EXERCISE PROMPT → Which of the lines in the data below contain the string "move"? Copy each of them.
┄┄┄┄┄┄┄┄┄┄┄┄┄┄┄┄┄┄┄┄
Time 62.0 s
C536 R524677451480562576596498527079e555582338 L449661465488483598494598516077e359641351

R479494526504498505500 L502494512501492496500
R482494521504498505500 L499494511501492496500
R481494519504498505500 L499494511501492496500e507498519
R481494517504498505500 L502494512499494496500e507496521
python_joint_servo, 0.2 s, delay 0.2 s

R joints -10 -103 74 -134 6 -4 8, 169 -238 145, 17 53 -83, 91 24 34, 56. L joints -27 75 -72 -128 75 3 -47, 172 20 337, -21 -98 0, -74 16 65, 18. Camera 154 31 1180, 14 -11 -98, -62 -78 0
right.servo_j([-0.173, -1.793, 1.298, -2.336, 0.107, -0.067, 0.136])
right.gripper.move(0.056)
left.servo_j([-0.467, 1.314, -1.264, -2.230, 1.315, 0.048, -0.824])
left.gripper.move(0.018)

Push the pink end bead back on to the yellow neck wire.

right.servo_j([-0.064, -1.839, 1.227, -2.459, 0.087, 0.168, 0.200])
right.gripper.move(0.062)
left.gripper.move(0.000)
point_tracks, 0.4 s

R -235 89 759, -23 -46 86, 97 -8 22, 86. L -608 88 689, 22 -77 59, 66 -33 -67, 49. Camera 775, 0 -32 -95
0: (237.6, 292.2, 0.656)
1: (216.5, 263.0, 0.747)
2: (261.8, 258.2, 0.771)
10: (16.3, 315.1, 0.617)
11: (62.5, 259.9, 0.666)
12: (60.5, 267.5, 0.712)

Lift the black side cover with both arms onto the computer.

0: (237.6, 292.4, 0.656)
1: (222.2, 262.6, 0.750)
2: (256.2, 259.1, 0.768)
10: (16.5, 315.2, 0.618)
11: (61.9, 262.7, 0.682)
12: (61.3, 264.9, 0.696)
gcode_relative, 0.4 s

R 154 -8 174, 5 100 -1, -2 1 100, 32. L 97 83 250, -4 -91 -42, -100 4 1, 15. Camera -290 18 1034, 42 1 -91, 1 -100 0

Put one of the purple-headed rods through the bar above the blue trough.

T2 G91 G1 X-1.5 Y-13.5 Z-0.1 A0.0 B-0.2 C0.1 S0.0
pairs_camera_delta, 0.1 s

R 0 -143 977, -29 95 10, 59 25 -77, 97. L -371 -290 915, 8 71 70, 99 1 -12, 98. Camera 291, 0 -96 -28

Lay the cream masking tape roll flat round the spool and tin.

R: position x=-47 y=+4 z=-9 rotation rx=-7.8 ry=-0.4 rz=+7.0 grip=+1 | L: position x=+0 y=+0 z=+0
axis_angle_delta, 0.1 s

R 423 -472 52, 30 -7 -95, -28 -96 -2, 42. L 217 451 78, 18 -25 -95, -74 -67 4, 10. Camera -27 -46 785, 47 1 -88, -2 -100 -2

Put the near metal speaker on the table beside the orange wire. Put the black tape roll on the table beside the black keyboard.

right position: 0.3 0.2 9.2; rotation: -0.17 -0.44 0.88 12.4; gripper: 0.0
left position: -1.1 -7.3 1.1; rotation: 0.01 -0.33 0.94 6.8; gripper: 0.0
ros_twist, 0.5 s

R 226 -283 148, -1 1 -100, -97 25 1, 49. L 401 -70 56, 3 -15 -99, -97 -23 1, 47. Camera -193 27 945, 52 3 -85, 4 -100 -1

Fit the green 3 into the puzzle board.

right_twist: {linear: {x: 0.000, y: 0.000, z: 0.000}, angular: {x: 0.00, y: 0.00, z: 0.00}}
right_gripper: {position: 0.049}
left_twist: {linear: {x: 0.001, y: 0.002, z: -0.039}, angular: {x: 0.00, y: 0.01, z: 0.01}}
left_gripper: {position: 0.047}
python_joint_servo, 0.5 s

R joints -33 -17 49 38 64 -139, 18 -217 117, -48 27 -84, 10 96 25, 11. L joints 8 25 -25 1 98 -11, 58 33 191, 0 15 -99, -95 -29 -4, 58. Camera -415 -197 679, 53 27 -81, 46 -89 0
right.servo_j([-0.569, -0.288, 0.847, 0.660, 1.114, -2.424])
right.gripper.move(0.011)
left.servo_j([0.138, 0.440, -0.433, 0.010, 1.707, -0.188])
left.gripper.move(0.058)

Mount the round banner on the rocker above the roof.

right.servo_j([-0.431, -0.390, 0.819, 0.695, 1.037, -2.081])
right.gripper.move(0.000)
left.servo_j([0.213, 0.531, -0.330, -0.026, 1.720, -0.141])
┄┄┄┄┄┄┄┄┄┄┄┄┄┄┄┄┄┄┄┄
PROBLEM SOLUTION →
right.gripper.move(0.056)
left.gripper.move(0.018)
right.gripper.move(0.062)
left.gripper.move(0.000)
right.gripper.move(0.011)
left.gripper.move(0.058)
right.gripper.move(0.000)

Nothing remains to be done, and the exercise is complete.